COB, GOB, SMD and MIP LED packaging: what they actually mean and when each wins

Four LED packaging technologies are competing for the same AU market right now. The marketing for each uses similar language — “rugged,” “high-contrast,” “broadcast-grade” — and the pitch ranges overlap. Without understanding what each technology actually does at the component level, comparing them is comparing slogans.

This is the ground-truth explainer. No marketing language.

SMD: the baseline all others are measured against

Surface-Mount Device (SMD) packaging has been the LED display industry standard since approximately 2008. Each pixel consists of a single pre-assembled component — three LED dies (red, green, blue) encased inside a small plastic carrier with a clear or diffuse lens, typically 1.5 mm × 1.5 mm to 3.5 mm × 3.5 mm in size. The package is reflow-soldered onto the PCB using standard SMT assembly equipment. Each pixel is a discrete, replaceable unit.

What SMD does well:

• Peak brightness: up to 10,000 nit in production outdoor cabinets. No other packaging technology matches this at commercial scale.
• Serviceability: a dead pixel is a single component, de-soldered and replaced in the field with standard rework equipment. Repair economics are well-understood.
• Supply chain maturity: SMD components are produced by hundreds of manufacturers at enormous scale. Spares are globally available.
• Pitch flexibility: practical down to P0.9 using 1010-format packages (1.0 mm × 1.0 mm dies in a 0.6 mm carrier).

SMD’s real limitations:

• The clear lens creates a bright axial lobe — viewable brightness falls off noticeably past 45° horizontal. For screens viewed from sharp angles, SMD shows more colour shift than COB at the same brightness.
• The raised lens is physically proud of the PCB surface. High foot-traffic, hand-contact and abrasive cleaning can dislodge or scratch lenses over time. This matters for interactive surfaces and touch walls — it does not matter for a ceiling-hung corporate wall.
• Below P0.9, the geometry of placing 1.0 mm packages at 0.9 mm centres becomes a yield problem. COB becomes more practical.

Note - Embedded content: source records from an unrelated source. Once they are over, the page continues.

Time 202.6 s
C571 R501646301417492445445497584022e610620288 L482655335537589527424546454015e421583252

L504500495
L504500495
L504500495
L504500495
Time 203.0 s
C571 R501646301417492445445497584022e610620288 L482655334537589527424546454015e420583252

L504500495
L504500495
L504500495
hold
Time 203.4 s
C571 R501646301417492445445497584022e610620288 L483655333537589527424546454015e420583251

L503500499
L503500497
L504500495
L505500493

COB: bare dies, flooded surface

Chip-on-Board (COB) eliminates the individual pixel package entirely. Bare LED dies (red, green, blue) are placed directly on the PCB substrate using flip-chip or wire-bond methods, and the entire module surface is flooded with a transparent epoxy resin that permanently encapsulates all the dies. The result is a flat, monolithic, continuous surface — there are no individual lenses, no raised components, no seams between pixels.

What COB does well:

• Viewing angle: the epoxy surface emits nearly Lambertian (uniform across angle). Viewing angle falloff that is visible in SMD walls at 60° is absent or greatly reduced in COB. This matters substantially for corners of wide videowall installations.
• Surface ruggedness: the epoxy fill is flush and hard. Finger-press, scratch and cleaning-brush impacts that damage SMD lenses are absorbed by the COB surface. COB walls are significantly more appropriate for touch-interactive and high-traffic public installations than SMD.
• Reflectivity: COB’s matt epoxy surface is 2–4× less reflective than SMD’s clear lenses. Under high-ambient-light conditions — studios, lobbies with large windows, retail — the perceived black level is meaningfully deeper on COB.
• Fine pitch scalability: bare dies at P0.4–P0.9 are geometrically achievable with COB in ways that SMD cannot match.

COB’s real limitations:

• Peak brightness: production COB panels top out at approximately 1,000–1,500 nit. The encapsulation process limits the thermal path from die to heatsink, constraining drive current and maximum brightness. This is not a fixable limitation — it is physics. COB is an indoor technology.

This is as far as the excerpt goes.